Did you know that, of the four Gospels, John is the only one that does not contain any details of the last meal that Jesus ate with his closest followers? Matthew, Mark and Luke each recount Jesus breaking bread and sharing the cup—but not John. Instead, John stresses something else that happened on that night: the washing of feet and the new commandment. For John, that is the most significant thing about tonight. I’d like to suggest that our eucharistic celebrations—which we practice regularly, multiple times each week, including tonight—must be undertaken each time as though we are gathering to wash each other’s feet. In coming forward to receive bread, we are commiting ourselves to care for each other—to love each other—to the extent that we are willing to stoop low and clean off the poop smeared on the shoes and feet of those next to us.  

I’m already beginning to venture an answer to the fourth question: How does all of this shed light on how we ought to live day by day?

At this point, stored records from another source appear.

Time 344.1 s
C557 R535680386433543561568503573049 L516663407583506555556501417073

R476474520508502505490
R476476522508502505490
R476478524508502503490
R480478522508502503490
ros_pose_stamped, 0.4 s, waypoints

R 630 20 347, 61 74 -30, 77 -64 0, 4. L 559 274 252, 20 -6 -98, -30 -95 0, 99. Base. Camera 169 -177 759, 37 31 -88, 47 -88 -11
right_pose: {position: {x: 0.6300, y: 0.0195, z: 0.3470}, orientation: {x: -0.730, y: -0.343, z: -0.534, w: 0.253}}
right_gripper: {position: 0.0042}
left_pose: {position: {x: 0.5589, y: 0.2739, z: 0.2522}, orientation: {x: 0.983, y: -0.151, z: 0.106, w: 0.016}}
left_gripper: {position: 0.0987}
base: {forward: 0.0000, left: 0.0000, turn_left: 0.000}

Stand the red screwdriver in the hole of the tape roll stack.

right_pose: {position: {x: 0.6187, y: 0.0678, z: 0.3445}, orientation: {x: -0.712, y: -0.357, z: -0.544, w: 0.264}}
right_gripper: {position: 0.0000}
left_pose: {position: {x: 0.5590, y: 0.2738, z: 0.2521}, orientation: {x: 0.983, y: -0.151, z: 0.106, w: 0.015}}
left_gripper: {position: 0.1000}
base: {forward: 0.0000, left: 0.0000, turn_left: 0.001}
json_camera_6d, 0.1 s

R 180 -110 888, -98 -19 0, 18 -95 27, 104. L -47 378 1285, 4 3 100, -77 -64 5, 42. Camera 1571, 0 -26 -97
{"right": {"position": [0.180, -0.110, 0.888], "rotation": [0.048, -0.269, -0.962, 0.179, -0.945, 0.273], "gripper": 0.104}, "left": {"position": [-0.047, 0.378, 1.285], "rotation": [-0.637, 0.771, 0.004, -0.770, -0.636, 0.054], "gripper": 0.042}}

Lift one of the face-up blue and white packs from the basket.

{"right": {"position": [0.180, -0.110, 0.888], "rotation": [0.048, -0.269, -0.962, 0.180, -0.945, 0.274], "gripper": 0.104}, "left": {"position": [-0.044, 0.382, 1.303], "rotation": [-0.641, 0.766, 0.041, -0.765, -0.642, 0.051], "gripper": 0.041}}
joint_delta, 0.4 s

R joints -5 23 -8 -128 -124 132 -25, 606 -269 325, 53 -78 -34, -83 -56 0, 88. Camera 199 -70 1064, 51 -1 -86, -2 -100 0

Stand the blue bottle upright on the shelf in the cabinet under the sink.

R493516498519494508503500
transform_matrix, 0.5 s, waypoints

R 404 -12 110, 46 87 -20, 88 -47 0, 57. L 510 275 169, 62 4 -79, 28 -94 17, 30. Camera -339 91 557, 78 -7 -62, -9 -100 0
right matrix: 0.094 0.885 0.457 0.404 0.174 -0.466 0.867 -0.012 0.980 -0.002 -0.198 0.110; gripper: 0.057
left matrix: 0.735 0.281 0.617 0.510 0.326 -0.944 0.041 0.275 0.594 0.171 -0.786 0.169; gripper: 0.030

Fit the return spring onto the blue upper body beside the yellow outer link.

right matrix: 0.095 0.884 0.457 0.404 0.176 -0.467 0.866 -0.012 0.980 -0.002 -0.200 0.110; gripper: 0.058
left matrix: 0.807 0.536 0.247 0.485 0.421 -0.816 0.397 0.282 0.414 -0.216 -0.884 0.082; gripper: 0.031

Maundy Thursday informs the entirety of Christian existence. If we’re going to be known as followers of Jesus, then we must love each other—not as we love ourselves, but as Jesus has loved us. His is the kind of love that gets down low and wipes off all the dirt we’ve been unable to avoid. We must be willing to get down low, too, to clean the dirtiest feet. But we also need to allow others to show us love, to clean our feet. That can sometimes take the form of humble challenge, of showing us a better way to act and live, so that we don’t continue to exacerbate the suffering of others.  

Jesus’ entire public life is metaphorically summed up in the action of washing feet. He invites us to continue this work. And as we do it—as we demonstrate this radical love for each other—Jesus comes close to us, and we draw closer to him.